From: Allen, Michael B (RSCH) <Michael_B_Allen@ml.com>
Date: Tue, 19 Feb 2002 18:40:54 -0500
To: "'Philippe Le Hegaret'" <plh@w3.org>, "WWW DOM" <www-dom@w3.org>
Message-ID: <2D31030A810FD611973700306E0208F61997C5@ehope07.hew.us.ml.com>

> -----Original Message-----
> From:	Philippe Le Hegaret [SMTP:plh@w3.org]
> Sent:	Tuesday, February 19, 2002 6:23 PM
> To:	WWW DOM
> Subject:	Re: DOMString Character Encoding
> 
> On Sun, 2002-02-17 at 19:15, Allen, Michael B (RSCH) wrote:
> > 	Specifying the type is one thing, but specifying the encoding is another.
> > 	Making it UTF-16 (big endian, little endian, w/wo BOM?) unnecessarily
> > 	constrains the implementation.

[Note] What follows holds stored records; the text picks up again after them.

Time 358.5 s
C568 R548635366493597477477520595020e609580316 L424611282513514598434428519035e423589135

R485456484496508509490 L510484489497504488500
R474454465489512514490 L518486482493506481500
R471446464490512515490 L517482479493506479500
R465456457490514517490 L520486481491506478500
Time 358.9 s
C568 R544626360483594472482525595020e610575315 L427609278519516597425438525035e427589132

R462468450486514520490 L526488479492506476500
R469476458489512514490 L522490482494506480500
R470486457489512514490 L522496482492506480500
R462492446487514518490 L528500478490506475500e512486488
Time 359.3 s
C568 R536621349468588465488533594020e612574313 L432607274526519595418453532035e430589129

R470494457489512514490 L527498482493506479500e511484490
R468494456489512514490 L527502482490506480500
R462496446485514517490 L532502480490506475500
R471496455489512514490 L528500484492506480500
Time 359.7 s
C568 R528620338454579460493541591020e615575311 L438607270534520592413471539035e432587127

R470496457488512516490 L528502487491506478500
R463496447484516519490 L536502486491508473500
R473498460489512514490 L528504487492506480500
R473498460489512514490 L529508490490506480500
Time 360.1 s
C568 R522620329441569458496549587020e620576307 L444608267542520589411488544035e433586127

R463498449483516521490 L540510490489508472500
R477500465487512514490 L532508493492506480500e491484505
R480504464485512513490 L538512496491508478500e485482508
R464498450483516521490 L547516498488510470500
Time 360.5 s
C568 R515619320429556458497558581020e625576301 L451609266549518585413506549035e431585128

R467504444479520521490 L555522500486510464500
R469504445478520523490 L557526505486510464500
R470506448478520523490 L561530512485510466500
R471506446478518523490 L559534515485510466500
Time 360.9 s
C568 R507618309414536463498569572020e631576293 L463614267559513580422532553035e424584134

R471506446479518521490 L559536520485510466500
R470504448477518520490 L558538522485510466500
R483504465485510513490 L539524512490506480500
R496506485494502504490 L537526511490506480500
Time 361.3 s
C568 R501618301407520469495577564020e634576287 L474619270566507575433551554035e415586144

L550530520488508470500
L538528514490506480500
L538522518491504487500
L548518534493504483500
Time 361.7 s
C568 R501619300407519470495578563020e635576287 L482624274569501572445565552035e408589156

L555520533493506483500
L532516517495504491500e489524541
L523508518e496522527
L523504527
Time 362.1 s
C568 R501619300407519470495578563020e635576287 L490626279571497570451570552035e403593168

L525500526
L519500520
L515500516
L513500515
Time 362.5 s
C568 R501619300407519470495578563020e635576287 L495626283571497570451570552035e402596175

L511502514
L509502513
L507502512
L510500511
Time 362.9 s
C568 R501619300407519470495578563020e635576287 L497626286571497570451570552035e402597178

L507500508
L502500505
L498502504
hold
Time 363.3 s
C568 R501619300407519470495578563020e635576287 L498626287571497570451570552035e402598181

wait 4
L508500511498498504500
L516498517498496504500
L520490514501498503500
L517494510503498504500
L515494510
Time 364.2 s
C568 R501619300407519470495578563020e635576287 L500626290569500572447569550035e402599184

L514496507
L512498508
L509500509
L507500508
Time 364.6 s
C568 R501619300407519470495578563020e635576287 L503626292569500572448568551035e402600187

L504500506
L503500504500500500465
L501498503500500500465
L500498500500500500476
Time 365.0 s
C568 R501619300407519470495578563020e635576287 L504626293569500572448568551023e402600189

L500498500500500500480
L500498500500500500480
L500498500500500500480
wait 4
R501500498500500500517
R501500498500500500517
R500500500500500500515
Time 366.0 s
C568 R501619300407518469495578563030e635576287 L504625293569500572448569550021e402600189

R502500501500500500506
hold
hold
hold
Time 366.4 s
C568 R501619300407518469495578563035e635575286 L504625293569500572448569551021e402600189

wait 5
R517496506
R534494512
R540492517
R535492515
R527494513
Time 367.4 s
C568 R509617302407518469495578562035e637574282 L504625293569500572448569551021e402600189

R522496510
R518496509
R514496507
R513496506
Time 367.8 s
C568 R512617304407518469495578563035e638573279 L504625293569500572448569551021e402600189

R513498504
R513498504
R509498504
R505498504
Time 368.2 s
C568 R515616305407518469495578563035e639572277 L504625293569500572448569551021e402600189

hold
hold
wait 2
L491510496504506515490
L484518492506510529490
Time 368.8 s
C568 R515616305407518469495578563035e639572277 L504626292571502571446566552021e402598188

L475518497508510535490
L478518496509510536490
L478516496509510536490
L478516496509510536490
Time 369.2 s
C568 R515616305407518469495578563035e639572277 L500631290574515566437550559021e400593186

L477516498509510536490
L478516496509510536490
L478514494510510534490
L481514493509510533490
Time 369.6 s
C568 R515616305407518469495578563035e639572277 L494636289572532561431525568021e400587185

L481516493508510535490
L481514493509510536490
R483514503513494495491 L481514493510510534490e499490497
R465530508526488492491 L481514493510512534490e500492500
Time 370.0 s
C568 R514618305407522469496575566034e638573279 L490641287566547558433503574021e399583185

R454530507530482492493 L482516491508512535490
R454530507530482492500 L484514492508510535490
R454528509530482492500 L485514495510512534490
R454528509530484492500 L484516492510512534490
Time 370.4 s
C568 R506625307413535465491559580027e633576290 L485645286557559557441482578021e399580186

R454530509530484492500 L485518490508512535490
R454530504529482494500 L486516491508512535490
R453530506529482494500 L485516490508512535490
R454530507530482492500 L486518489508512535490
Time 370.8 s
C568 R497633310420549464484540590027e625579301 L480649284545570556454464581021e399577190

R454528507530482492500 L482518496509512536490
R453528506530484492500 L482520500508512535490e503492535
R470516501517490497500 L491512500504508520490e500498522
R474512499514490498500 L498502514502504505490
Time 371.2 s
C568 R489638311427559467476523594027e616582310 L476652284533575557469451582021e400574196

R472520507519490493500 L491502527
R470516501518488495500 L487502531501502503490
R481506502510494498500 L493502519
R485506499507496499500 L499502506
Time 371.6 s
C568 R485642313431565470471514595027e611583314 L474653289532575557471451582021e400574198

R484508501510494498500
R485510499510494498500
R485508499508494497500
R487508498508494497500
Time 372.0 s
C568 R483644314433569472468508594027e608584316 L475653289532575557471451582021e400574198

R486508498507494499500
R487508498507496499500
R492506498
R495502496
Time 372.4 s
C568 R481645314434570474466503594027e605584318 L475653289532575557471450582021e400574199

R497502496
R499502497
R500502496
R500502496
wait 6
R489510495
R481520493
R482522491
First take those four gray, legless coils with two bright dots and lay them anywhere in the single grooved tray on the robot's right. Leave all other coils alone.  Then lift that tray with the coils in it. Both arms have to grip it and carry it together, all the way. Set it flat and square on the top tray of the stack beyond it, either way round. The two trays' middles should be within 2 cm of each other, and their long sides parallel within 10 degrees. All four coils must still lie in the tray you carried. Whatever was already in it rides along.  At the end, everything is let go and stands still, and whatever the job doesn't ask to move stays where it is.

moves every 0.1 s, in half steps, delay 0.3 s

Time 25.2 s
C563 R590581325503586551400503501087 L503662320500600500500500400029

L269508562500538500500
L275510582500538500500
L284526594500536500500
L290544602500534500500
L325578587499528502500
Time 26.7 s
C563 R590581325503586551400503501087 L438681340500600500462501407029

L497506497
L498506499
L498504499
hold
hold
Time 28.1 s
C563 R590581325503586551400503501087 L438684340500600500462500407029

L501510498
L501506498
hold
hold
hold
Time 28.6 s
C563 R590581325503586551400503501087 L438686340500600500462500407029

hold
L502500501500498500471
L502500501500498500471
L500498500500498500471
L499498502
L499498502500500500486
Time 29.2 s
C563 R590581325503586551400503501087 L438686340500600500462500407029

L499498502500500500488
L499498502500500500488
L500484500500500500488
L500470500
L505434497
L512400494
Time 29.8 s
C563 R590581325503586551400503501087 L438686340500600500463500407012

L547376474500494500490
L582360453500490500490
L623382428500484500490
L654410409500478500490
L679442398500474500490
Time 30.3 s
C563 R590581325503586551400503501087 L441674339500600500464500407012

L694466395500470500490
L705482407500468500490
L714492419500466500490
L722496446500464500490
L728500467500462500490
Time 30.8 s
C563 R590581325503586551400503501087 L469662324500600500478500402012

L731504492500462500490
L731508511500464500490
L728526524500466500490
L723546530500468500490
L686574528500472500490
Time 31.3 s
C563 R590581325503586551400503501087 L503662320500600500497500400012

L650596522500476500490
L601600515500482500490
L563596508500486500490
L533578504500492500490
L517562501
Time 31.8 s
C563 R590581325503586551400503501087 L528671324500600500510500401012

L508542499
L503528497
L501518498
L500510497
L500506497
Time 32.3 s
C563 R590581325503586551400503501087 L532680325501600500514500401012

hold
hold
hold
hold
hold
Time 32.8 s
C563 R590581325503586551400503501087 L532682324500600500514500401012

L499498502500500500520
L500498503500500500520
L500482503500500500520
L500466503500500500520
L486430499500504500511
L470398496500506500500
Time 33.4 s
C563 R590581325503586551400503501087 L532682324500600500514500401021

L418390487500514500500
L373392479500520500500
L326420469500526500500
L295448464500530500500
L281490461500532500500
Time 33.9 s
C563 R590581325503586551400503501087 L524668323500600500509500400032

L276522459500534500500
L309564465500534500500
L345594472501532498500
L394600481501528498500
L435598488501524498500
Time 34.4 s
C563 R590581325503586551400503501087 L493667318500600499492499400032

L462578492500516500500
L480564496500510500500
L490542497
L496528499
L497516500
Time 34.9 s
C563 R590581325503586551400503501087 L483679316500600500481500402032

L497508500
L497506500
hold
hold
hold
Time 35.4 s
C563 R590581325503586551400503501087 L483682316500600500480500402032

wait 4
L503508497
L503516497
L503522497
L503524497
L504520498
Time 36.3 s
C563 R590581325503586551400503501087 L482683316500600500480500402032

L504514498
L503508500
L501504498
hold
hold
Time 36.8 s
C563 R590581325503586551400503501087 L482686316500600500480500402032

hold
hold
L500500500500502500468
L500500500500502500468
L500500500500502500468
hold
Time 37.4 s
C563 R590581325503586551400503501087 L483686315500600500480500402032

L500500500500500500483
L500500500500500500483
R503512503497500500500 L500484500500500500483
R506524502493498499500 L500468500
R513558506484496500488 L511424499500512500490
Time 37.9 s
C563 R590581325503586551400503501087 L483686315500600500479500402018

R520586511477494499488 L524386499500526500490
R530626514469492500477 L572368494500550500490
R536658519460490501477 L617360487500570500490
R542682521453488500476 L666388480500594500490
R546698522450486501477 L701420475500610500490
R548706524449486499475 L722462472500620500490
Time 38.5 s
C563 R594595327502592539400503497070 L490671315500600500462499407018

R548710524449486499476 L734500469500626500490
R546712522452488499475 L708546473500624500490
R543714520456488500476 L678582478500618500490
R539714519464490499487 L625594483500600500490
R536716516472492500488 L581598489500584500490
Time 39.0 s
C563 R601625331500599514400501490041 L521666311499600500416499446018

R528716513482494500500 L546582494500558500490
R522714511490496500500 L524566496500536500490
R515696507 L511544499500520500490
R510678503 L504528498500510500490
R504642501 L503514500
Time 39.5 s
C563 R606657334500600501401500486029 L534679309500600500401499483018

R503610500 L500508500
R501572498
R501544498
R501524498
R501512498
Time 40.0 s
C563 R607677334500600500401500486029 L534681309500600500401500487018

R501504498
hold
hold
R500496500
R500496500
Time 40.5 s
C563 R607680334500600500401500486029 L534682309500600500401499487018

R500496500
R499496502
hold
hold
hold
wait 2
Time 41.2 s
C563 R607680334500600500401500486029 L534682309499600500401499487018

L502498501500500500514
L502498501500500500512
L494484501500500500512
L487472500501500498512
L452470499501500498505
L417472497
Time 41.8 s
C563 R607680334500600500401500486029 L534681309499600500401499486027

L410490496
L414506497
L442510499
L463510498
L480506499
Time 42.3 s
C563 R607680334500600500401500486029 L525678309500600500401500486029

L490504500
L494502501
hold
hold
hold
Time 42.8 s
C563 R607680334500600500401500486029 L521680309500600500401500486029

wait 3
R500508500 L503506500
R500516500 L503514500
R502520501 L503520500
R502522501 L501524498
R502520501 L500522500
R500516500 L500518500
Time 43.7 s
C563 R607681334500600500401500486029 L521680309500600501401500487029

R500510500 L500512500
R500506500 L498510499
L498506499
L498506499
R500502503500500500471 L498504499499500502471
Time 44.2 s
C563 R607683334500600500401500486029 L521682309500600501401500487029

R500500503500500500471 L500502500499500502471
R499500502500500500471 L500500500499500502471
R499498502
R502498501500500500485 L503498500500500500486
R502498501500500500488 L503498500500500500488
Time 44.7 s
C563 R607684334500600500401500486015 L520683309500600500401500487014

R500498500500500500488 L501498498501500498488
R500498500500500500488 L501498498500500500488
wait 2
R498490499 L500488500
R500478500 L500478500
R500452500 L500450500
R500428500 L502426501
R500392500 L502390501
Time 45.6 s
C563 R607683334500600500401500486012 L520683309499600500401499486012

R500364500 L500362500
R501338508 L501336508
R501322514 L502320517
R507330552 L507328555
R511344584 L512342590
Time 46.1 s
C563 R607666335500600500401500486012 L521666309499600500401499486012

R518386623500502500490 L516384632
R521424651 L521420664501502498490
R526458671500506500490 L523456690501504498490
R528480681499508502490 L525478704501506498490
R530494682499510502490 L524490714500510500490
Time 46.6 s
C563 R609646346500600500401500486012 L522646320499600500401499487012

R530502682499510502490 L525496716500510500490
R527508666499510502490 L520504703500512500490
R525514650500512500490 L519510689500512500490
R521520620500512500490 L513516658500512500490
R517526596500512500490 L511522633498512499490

I know first hand it creates a significant barrier
> > 	for C. It requires that the implementation provide all the usual string
> > 	manipulation functions. Consider what would happen if the DOMString type
> > 	were defined as a long and specified the encoding as UCS-4BE? What would
> > 	the Java language binding look like?
> 
> see
> [[
> Applications must encode DOMString using UTF-16
> ]]
> http://www.w3.org/TR/2000/REC-DOM-Level-2-Core-20001113/core.html#ID-C74D1578
> 
> big endian or little endian is platform dependent. I don't think that
> the BOM doesn't have anything to do in a DOMString.
> 
	Internally I doubt Java Strings have BOMs but if you serialize one they sure do. But
	that doesn't matter because Java users should never be concerned with the actual
	character encoding of Java Strings. I'm trying to make the same point about
	DOMString but I'm not sure anyone has acknowledged they even know what I'm
	talking about. Or I'm missing something fundamental here.

	Mike

Received on Tuesday, 19 February 2002 18:40:58 UTC